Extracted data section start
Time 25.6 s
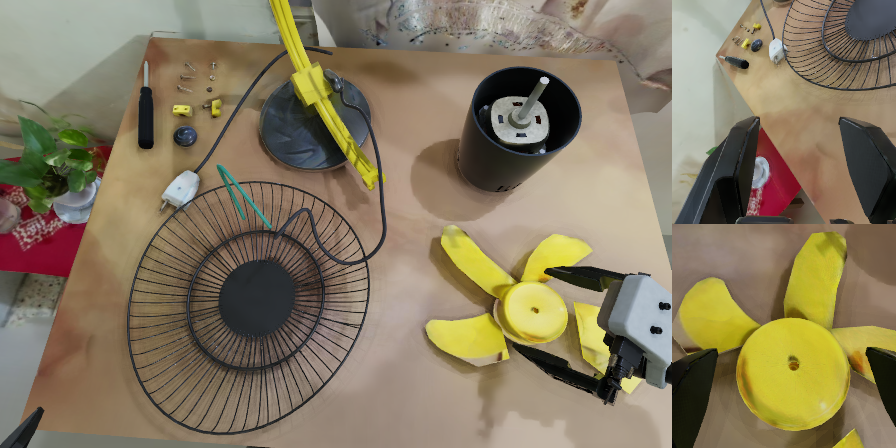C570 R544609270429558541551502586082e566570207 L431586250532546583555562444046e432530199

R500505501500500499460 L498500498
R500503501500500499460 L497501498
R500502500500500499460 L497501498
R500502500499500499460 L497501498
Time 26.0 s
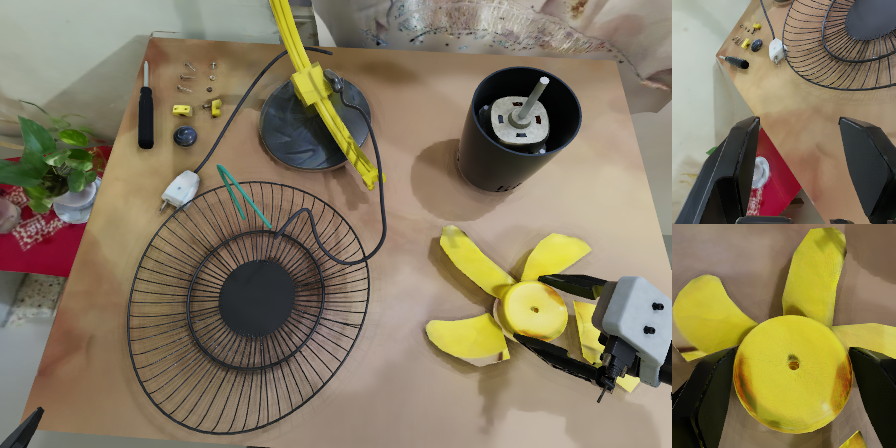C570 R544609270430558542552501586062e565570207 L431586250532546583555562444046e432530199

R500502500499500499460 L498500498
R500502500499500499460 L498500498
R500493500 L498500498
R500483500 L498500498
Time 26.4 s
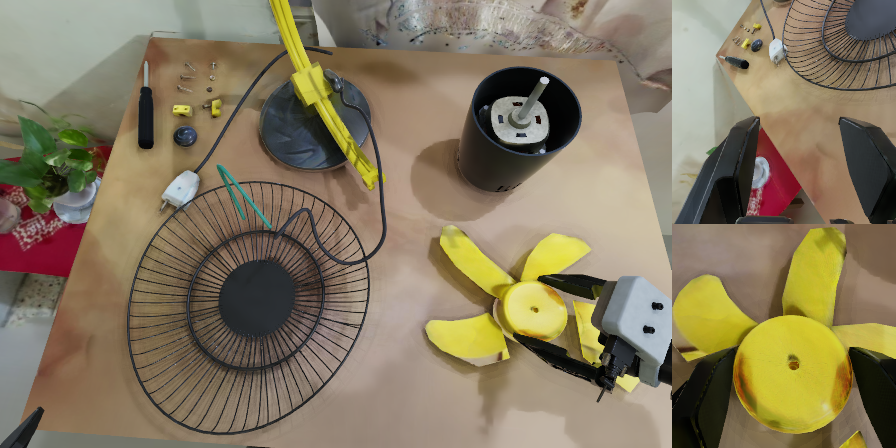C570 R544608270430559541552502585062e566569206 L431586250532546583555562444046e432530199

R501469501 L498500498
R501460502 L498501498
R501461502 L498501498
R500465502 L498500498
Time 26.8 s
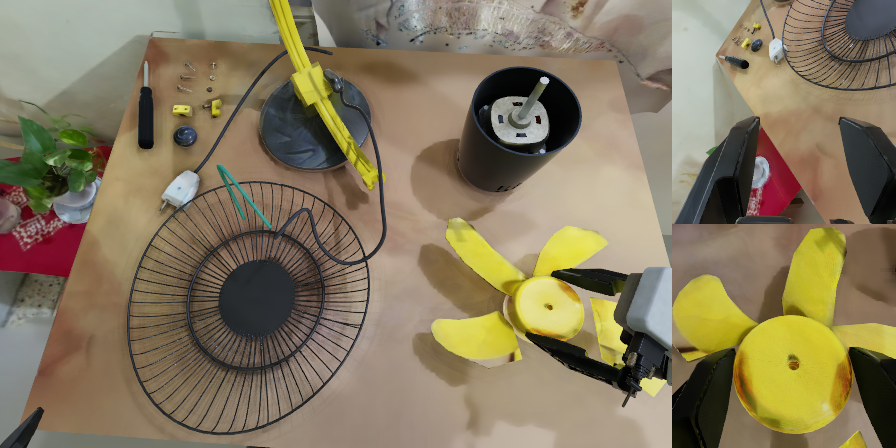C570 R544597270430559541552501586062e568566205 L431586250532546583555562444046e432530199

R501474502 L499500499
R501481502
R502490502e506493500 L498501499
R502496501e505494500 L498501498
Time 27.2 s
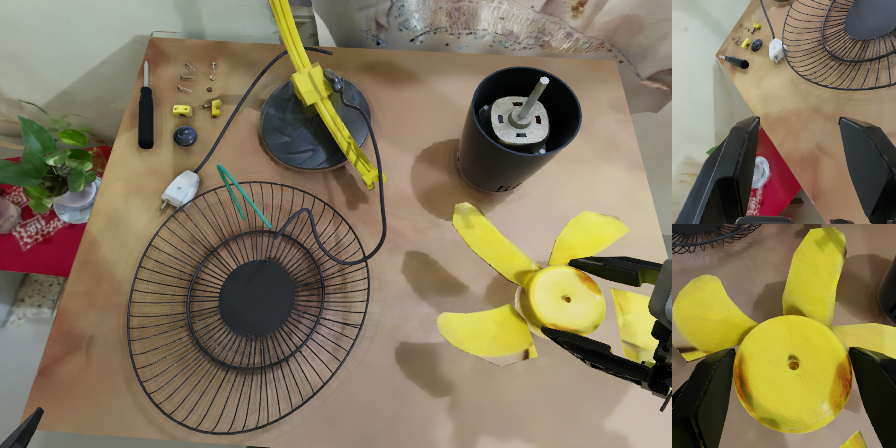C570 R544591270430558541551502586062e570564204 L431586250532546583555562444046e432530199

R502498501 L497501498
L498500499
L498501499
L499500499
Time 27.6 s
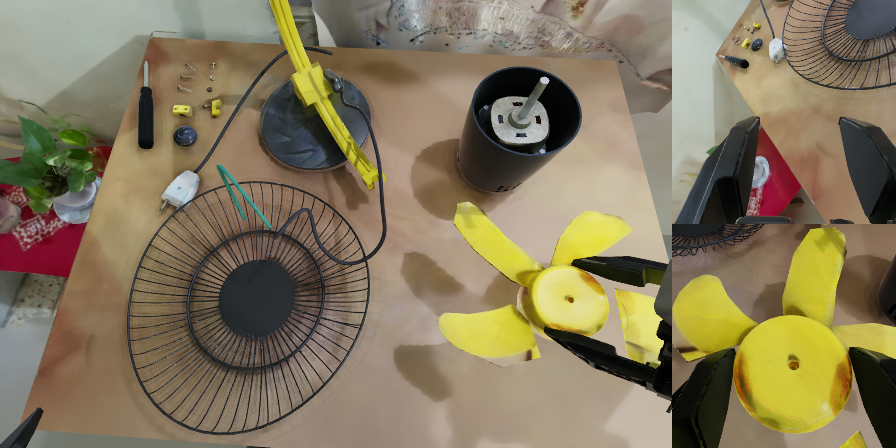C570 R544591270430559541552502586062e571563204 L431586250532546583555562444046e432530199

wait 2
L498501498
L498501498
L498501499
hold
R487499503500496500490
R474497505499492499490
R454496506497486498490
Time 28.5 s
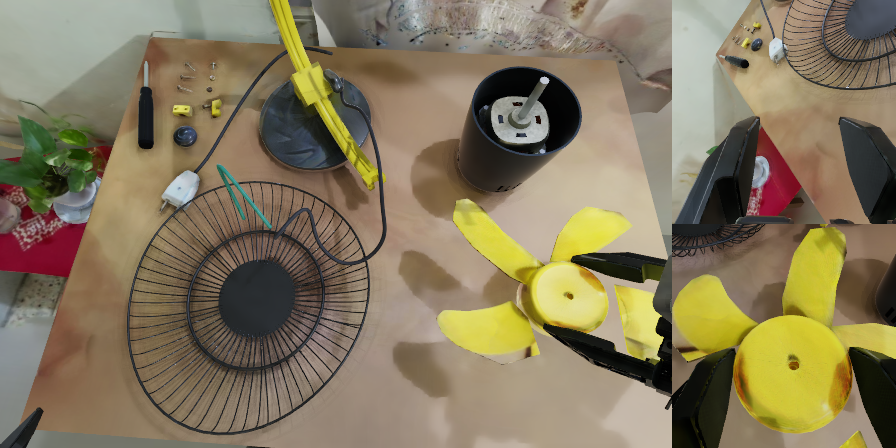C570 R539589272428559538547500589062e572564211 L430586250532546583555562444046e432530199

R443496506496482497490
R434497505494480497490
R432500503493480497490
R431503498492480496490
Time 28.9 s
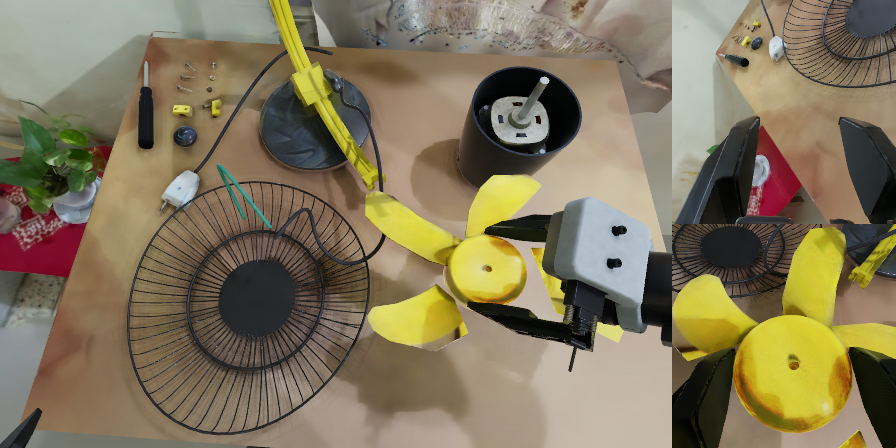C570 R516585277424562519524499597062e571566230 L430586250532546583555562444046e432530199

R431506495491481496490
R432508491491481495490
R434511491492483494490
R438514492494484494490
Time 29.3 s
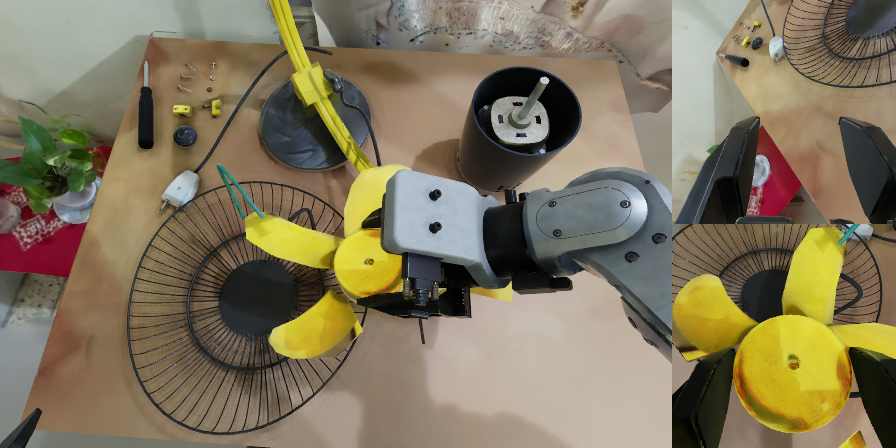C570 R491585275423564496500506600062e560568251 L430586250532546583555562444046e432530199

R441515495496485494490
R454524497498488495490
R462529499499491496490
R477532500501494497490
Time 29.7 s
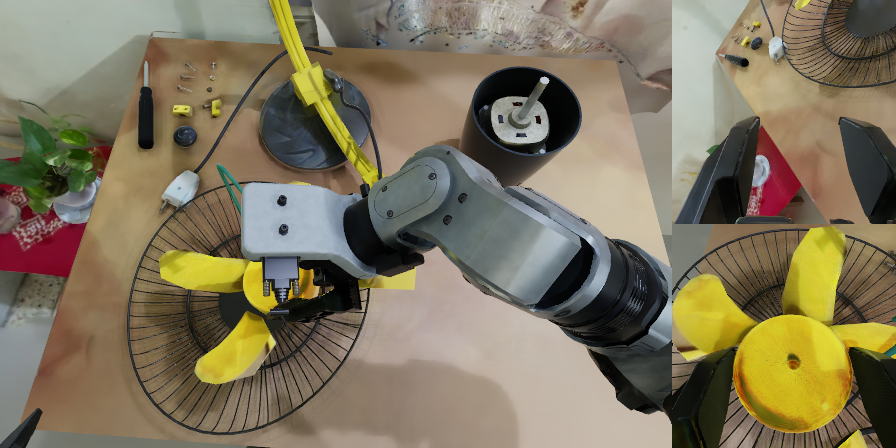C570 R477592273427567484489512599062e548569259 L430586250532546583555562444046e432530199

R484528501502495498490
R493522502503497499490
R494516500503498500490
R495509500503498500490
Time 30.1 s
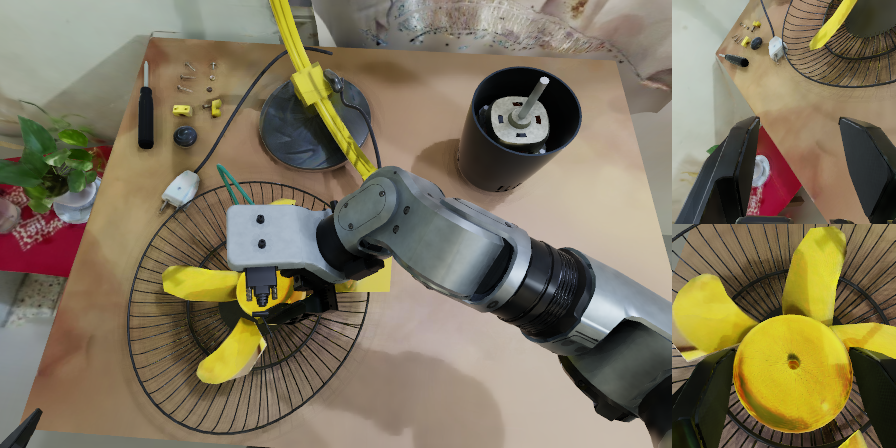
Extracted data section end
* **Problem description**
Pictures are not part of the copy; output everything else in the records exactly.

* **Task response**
Time 25.6 s
C570 R544609270429558541551502586082e566570207 L431586250532546583555562444046e432530199

R500505501500500499460 L498500498
R500503501500500499460 L497501498
R500502500500500499460 L497501498
R500502500499500499460 L497501498
Time 26.0 s
C570 R544609270430558542552501586062e565570207 L431586250532546583555562444046e432530199

R500502500499500499460 L498500498
R500502500499500499460 L498500498
R500493500 L498500498
R500483500 L498500498
Time 26.4 s
C570 R544608270430559541552502585062e566569206 L431586250532546583555562444046e432530199

R501469501 L498500498
R501460502 L498501498
R501461502 L498501498
R500465502 L498500498
Time 26.8 s
C570 R544597270430559541552501586062e568566205 L431586250532546583555562444046e432530199

R501474502 L499500499
R501481502
R502490502e506493500 L498501499
R502496501e505494500 L498501498
Time 27.2 s
C570 R544591270430558541551502586062e570564204 L431586250532546583555562444046e432530199

R502498501 L497501498
L498500499
L498501499
L499500499
Time 27.6 s
C570 R544591270430559541552502586062e571563204 L431586250532546583555562444046e432530199

wait 2
L498501498
L498501498
L498501499
hold
R487499503500496500490
R474497505499492499490
R454496506497486498490
Time 28.5 s
C570 R539589272428559538547500589062e572564211 L430586250532546583555562444046e432530199

R443496506496482497490
R434497505494480497490
R432500503493480497490
R431503498492480496490
Time 28.9 s
C570 R516585277424562519524499597062e571566230 L430586250532546583555562444046e432530199

R431506495491481496490
R432508491491481495490
R434511491492483494490
R438514492494484494490
Time 29.3 s
C570 R491585275423564496500506600062e560568251 L430586250532546583555562444046e432530199

R441515495496485494490
R454524497498488495490
R462529499499491496490
R477532500501494497490
Time 29.7 s
C570 R477592273427567484489512599062e548569259 L430586250532546583555562444046e432530199

R484528501502495498490
R493522502503497499490
R494516500503498500490
R495509500503498500490
Time 30.1 s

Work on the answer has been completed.